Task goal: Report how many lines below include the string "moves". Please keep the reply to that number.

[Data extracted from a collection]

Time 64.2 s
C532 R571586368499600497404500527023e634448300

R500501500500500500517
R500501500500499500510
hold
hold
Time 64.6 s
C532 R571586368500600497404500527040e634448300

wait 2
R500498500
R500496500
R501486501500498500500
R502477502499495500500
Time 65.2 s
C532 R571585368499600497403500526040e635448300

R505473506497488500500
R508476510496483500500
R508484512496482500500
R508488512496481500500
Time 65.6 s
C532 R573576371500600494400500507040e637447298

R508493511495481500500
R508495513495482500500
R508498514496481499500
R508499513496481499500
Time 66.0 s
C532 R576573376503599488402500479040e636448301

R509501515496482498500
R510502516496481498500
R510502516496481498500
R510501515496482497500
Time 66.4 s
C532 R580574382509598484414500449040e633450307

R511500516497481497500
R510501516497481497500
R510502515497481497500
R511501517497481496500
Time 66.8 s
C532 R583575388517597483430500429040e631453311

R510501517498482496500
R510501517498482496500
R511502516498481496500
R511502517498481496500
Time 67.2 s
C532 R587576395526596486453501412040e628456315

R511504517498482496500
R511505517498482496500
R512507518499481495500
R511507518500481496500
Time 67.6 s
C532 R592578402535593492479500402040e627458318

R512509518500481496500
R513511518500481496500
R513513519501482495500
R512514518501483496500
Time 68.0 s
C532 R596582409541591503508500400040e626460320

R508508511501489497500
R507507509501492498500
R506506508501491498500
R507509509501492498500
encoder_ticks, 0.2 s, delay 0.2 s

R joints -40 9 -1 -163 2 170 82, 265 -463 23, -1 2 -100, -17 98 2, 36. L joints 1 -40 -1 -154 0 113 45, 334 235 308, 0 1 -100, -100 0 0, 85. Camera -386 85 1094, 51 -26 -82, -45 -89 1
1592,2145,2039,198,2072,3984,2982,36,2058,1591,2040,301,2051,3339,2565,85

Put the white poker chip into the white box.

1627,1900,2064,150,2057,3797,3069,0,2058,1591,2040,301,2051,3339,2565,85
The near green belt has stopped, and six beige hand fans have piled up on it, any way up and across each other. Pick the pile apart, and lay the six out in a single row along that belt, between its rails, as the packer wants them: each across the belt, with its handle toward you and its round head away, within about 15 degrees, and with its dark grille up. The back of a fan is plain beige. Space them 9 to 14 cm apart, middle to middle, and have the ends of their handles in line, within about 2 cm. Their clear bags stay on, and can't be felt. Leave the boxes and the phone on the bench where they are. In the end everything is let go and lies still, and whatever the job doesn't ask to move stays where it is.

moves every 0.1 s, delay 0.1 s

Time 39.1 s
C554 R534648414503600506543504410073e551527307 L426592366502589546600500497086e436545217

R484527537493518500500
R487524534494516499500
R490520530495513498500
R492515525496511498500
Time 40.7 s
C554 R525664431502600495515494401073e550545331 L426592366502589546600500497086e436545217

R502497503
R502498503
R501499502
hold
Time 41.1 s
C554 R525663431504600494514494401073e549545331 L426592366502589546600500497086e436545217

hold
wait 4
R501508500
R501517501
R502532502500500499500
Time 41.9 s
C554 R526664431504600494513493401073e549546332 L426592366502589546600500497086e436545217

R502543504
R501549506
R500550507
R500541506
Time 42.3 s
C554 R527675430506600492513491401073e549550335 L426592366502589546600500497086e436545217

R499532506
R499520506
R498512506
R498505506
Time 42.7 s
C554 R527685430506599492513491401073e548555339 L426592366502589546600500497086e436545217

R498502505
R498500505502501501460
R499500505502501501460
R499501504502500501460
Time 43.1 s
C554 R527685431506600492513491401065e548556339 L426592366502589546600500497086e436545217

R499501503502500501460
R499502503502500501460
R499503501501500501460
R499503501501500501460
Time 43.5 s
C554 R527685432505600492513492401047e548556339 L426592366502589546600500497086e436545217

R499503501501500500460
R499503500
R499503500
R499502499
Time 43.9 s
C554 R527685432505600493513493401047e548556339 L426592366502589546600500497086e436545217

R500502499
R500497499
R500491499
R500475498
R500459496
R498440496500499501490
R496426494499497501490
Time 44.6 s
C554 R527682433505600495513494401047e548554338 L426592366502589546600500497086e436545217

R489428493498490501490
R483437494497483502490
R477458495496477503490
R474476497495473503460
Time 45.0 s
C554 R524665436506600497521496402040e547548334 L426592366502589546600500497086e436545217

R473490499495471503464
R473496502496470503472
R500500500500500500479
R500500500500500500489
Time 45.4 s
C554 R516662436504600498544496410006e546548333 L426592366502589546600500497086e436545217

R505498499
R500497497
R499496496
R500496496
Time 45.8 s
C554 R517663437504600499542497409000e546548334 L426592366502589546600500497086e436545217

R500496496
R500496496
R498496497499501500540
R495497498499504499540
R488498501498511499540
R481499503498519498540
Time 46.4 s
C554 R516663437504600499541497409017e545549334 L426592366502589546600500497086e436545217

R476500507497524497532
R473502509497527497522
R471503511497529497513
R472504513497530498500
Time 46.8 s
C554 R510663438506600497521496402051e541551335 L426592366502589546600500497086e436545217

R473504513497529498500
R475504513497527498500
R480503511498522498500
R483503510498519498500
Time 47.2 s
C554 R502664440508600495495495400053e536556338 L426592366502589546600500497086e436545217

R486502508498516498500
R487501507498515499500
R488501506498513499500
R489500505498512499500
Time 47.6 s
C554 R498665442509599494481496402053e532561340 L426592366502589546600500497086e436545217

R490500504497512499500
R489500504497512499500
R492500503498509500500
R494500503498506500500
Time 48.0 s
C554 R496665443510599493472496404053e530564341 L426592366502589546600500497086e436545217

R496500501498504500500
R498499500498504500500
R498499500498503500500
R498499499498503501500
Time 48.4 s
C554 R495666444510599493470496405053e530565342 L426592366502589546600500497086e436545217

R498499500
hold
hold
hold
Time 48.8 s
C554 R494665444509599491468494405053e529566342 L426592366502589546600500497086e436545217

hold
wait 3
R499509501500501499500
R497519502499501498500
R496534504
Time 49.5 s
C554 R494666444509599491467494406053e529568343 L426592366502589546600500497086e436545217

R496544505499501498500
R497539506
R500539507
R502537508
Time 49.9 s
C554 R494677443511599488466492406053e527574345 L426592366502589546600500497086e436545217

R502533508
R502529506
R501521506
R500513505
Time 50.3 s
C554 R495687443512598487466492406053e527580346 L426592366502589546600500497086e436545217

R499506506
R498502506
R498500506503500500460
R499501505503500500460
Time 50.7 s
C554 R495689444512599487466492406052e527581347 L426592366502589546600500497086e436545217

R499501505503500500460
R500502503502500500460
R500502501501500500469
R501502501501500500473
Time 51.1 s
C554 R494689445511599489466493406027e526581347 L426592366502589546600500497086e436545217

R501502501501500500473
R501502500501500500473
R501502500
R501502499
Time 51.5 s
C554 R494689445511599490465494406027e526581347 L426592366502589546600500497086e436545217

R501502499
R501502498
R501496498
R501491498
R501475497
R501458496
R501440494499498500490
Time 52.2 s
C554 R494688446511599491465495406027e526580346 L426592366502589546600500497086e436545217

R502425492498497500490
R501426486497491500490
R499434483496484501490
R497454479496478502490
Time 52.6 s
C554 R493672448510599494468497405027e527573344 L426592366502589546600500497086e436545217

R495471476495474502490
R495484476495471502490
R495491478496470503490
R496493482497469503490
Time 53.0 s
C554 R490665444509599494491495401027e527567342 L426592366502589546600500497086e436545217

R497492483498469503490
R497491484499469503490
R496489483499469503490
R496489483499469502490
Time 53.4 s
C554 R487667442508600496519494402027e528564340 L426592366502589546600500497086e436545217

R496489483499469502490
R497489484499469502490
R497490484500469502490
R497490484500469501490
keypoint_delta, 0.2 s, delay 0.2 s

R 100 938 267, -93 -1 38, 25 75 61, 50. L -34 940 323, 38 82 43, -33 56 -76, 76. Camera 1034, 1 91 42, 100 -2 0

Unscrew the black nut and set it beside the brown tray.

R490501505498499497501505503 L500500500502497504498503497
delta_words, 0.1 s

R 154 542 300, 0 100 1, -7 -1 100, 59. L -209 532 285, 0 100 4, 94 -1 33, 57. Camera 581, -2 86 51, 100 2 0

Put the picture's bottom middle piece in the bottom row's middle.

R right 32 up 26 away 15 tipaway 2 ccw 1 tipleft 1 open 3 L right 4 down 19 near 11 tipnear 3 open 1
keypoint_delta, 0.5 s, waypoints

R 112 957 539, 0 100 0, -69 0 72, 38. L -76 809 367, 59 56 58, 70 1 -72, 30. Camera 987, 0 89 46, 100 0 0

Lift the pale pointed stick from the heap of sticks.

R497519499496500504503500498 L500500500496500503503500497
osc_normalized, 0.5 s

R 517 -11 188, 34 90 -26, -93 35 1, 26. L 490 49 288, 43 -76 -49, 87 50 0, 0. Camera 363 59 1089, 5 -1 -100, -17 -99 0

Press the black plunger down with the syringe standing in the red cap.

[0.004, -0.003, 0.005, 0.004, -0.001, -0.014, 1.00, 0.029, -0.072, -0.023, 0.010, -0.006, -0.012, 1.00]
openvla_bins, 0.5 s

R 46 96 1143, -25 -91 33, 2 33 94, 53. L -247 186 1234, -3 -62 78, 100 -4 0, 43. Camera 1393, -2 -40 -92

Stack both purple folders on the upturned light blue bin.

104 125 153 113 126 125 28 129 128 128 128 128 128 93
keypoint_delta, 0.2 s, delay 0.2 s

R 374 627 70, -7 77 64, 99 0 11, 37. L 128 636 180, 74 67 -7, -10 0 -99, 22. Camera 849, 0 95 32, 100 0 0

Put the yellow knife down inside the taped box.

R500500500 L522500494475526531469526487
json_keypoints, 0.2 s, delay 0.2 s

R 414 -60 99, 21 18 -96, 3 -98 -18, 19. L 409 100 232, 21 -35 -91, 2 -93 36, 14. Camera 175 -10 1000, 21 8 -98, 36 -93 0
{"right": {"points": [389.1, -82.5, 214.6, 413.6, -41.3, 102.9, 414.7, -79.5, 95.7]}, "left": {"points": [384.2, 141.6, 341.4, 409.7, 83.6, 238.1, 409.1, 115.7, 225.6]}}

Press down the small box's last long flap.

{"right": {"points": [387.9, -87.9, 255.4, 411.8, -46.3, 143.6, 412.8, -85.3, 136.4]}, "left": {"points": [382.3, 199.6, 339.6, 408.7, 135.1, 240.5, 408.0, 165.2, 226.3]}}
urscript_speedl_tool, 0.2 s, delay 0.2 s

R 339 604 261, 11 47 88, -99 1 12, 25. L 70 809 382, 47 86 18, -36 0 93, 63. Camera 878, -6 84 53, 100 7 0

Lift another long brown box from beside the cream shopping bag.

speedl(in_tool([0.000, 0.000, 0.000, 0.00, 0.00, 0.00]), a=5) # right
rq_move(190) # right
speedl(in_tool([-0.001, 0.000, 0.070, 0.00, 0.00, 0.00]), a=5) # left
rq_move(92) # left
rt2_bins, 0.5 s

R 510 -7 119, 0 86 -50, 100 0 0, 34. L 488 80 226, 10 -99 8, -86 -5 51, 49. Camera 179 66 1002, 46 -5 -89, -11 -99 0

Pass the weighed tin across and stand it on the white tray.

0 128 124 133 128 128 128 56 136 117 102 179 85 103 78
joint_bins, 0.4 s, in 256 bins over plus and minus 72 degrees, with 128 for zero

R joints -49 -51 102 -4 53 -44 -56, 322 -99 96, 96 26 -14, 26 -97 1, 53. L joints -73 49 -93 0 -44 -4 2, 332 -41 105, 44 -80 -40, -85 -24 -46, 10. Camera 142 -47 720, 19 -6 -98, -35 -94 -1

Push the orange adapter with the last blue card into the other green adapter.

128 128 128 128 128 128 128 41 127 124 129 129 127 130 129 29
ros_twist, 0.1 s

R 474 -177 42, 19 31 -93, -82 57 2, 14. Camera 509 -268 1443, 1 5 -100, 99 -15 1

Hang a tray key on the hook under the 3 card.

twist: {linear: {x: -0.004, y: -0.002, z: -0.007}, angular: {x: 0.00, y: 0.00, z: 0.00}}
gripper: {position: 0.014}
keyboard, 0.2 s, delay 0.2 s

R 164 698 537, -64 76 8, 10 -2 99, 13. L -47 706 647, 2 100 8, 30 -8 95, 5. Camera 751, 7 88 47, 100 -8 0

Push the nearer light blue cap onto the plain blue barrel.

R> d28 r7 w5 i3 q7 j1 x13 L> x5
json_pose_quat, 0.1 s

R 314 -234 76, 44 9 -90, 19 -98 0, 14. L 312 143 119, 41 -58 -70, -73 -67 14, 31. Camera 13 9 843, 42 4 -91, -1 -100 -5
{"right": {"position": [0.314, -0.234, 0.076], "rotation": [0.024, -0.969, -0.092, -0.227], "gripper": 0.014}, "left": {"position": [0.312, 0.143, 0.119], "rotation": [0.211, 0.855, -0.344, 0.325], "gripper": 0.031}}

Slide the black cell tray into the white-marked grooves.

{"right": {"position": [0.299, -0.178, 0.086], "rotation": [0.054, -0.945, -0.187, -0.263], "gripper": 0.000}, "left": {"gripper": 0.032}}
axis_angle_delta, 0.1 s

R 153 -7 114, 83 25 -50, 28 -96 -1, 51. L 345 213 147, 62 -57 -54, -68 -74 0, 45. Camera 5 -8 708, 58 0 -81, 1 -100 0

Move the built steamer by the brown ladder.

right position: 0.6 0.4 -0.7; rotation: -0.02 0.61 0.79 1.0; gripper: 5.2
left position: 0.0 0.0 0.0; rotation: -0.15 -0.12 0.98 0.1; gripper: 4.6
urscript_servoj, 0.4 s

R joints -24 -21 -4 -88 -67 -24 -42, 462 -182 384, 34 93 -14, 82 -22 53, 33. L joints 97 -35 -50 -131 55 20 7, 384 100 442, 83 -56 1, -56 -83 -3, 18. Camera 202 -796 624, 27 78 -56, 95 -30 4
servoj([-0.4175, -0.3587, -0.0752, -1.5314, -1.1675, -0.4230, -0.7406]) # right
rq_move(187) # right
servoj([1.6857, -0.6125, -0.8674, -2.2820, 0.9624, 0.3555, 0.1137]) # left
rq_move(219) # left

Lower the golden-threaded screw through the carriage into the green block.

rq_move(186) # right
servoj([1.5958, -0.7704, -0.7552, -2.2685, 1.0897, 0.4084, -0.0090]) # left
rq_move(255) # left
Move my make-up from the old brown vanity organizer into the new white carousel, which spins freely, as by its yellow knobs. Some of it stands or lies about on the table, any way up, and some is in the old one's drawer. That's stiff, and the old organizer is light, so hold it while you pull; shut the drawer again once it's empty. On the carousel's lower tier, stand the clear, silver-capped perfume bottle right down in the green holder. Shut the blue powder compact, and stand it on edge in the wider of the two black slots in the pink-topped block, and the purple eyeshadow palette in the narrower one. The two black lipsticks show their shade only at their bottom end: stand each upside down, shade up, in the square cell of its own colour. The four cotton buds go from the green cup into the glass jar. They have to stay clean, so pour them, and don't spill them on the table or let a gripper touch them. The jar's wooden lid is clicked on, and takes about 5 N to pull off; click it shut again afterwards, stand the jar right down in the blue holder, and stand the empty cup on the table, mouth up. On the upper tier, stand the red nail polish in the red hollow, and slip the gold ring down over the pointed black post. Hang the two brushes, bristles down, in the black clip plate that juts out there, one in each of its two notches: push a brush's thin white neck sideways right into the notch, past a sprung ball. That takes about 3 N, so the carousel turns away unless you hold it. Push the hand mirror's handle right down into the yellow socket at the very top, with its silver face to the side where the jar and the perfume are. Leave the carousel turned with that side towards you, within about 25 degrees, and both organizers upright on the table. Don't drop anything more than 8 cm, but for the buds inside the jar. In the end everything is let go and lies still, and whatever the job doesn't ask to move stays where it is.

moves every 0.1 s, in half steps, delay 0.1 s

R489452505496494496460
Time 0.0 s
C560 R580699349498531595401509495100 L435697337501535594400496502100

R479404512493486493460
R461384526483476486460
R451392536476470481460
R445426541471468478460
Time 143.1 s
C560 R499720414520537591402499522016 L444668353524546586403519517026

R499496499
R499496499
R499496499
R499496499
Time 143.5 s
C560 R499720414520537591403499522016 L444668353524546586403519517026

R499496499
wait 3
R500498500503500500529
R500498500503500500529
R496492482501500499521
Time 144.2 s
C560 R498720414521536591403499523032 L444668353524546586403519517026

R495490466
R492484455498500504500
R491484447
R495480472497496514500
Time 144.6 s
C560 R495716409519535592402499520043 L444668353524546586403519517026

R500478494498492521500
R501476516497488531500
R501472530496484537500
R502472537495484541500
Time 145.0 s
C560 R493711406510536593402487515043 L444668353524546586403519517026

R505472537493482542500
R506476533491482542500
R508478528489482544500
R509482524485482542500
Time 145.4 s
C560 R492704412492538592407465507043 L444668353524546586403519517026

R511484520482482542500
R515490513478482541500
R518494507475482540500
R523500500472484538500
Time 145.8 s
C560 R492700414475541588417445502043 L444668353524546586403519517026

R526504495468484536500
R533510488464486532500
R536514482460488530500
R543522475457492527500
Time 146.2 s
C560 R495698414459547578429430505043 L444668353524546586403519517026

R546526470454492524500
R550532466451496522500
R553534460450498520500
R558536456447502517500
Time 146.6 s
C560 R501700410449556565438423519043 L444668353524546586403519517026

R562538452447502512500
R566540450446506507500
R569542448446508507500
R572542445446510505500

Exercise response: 2